Kollantay, "yeni kadın" kavramını kapitalizm ve proleter devrimler dönemiyle birlikte başlatır. Ülke ve toplumsal tabakaya göre farklılıklar gösterebileceğini ifade eder. Ama geçmişin kadınından derhal ayırt edilecek ortak çizgileri olduğunu da vurgular. Bu, en genel anlamda cins olma durumu ve bunun bir bilinç ve dava olarak farkına varıştır. Yeni kadınların tanımına Kollantay şöyle girer: "Onlar, romanların mutlu bir evlilikle sonuçlandırdığı hoş ve 'saf' genç kızlar değildir. Kocasının sadakatsizliğinin acısını çeken ya da kocasını aldatmaktan suçlu kadınlar da değil; ne gençliklerinin mutsuz aşkına gözyaşı döken ihtiyar kızlar ne de yaşamın keder dolu koşullarının ya da kötü yolda olan kendi öz doğalarının kurbanı 'aşkın kadın papazlarıdır' bu kadınlar. Hayır, bu yeni, önceden bilinmeyen, yaşamın önüne kendi istekleriyle duran bir kahraman tipi, kişiliğini kanıtlayan, kadının devletteki, ailedeki, toplumdaki katmerli köleliğini protesto eden, hakları için mücadele veren ve cinsini temsil eden bir kahraman tipidir." Devrimler döneminde çizilen kadın portreleri, içinden çıktığı eskiyen erkek egemen görüş açısının çizdiği, kişiliksiz ve burjuva ahlakın "erdemlerini" yüklenmiş kadın portrelerinden epeyce farklıdır. Kollantay, "Yeni kadınlar, gri giysilere bürünmüş, işçi mahallelerinden sonu gelmez kafilelerle şafak vakti fabrikalara ve imalathanelere, garlara ve tramvaylara doğru yola çıkan milyonlarca kişidir. Yeni kadınlar, sayıları on binlere ulaşan, genç ya da daha şimdiden solmuş, büyük şehirlerdeki odacıklarında yalnız yaşayan, 'bağımsız evler'in sayısını artıran kişilerdir. Yaşam için sessizce ve kesintisiz mücadele sürdüren, günlerini büro masası başında, telgraf araçları yanında, dükkan tezgahları arkasında geçiren genç kızlar ve kadınlardır bunlar. Bekar kadınlar, taze ruhlu, kafaları düşler ve gözü pek projeler dolu, bilim ve sanat tapınaklarının kapılarını çalan, sağlam erkeksi bir yürüyüşle düşük ücretli bir ders aramak, herhangi bir iş bulmak için kenti baştan başa dolaşan genç kadınlardır. Yeni kadını çalışma masasında oturmuş olarak, laboratuvarda bir deneyi tamamlarken, arşivleri karıştırırken, klinik çalışmasına yetişmek için acele ederken, siyasal bir konuşma hazırlarken göreceksiniz" derken, yeni bir dönemi ve o dönemin kadın tablosunu çizer.
 
Ekim Devrimi'yle birlikte yeni kadının gelişim mecrası da ileri bir noktaya taşınır. "Abartılmış duygulanma yerine disiplin, boyun eğme ve kişiliksizlik yerine özgürlük ve bağımsızlığa değer verme; sevdiği erkeğin görüntüsüne girmek ve onu yansıtmak için saf çabalar yerine kendi bireyini kanıtlama; ikiyüzlü temizlik maskesi yerine yeryüzü sevinçlerinden haklarını isteme; sonunda, aşk hikayelerini yaşam içinde sınırlı bir yere koyma; yeni kadının uğraşları bunlardır.
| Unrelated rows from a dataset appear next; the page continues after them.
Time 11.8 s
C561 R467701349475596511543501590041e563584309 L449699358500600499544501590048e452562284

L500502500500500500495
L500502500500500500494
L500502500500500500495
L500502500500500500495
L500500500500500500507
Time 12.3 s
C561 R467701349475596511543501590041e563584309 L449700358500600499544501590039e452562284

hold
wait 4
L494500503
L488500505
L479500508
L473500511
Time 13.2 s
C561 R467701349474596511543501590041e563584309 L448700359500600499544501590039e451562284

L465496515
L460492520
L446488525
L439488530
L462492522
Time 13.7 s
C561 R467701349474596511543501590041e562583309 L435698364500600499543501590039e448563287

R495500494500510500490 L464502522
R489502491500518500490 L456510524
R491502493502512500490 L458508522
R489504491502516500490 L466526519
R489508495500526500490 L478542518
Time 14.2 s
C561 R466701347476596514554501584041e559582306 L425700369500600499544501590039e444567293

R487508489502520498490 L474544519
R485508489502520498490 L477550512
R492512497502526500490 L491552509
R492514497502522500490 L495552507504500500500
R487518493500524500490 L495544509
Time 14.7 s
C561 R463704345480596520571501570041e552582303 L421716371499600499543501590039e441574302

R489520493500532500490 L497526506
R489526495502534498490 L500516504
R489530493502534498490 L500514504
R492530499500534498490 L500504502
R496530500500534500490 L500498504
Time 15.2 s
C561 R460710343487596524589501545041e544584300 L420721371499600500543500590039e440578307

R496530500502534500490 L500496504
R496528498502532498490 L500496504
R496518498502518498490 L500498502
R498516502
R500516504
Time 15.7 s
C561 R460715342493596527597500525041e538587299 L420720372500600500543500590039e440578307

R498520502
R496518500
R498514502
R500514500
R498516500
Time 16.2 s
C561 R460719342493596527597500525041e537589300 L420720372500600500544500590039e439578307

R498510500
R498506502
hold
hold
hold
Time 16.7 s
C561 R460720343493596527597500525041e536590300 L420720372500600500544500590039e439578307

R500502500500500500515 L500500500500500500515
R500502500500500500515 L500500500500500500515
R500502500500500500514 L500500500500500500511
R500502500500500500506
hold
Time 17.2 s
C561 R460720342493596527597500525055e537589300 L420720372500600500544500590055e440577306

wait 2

Önümüzde duran, erkeğin gölgesi durumundaki dişi değil, kendinde bir kişilik olarak yeni kadındır."
 
Devrim yılları, kapitalizm koşullarında değişim mecrasına giren kadın kitlelerinin durumunu büyük bir sarsıntıyla başka bir düzeye taşımıştır. Bu düzeyin devrimci kadınları, erkek egemen yapıyla görünen bağlarının yanı sıra görünmeyen bağlarından da kopma eşiğine gelmiştir. Kollantay, yeni kadın çözümlemesiyle bu bağlardan kopuşun kritik halkalarının neler olduğuna işaret eder.
 
Bunlardan en önde geleni, şüphesiz ki, kadının çalışma ve üretim faaliyetiyle kurduğu ve kurması gereken ilişkidir. Devrimin yeni kadını, yaşamının merkezine toplumsal üretim faaliyetini, işini koyar. Aşk, aile, çocuk gibi faktörler bundan sonra gelir ve özellikle erkeğe bağımlılığın prangası haline gelen aşk, asla vazgeçilmez değildir. Kollantay, yeni toplumun yeni ahlakını da kadının durumundan ve yeni kadın tanımından yola çıkarak yapar. Bu tanıma göre, proletaryanın ve onun sosyalist iktidarının yeni ahlakı, bütün bireyleri ve özelde kadın bireyleri toplumsal yararlılığı ve üretkenliğine göre değerlendirmelidir. Kollantay, "Kadının ahlaki tutumunu belirleyen şey, seksüel ilişkiler değil, onun çalışmada, topluma yararlı çalışmada gösterdiği değerdir" derken, tam da buna işaret eder. Burjuva-feodal ahlak, kadını bütün siyasal, toplumsal etkinlik alanlarından uzak ve yararsız bir nesne haline getirirken, kocasının karısı, çocuklarının anası, duygusal-cinsel yasakların uysal kölesi olarak değersizleştirmektedir. Erkek egemen burjuva ahlak, kadını sadece duygusal-cinsel alandan tanımlayarak, baştan onu toplumsal üretimin dışına itmiş ve duygusal-cinsel alanda da tam bir ikiyüzlülükle, kadına yasakladıklarını kendine serbest kılmıştır. Öyleyse proletaryanın yeni ahlakı, en önce bu ikiyüzlülüğün ve ahlaktaki cinsiyetçiliğin üzerine yürümelidir.
 
Kollantay'ın üzerinde durduğu en önemli konulardan biri de bu olmuştur. Yeni kadın ve yeni ahlakın aynı zamanda birbiriyle iç içe gelişen olgular olduğunu ortaya koymuştur.
 
Diğer yandan, yeni kadının gelişimi için en elverişli düzen koşullarının sosyalizmde ve proletarya ideolojisinde olduğunu savunur. Çünkü, ancak devrimci koşullar, kadının özgürlüğe ve yeniye yolculuğunu sağlayabilir. Devrim ve devrimci iktidar, içerisinde barındırdığı eski erkek egemen yapının kalıntılarına rağmen, maddi koşulları itibariyle yeni kadının gelişimine olanak sunar.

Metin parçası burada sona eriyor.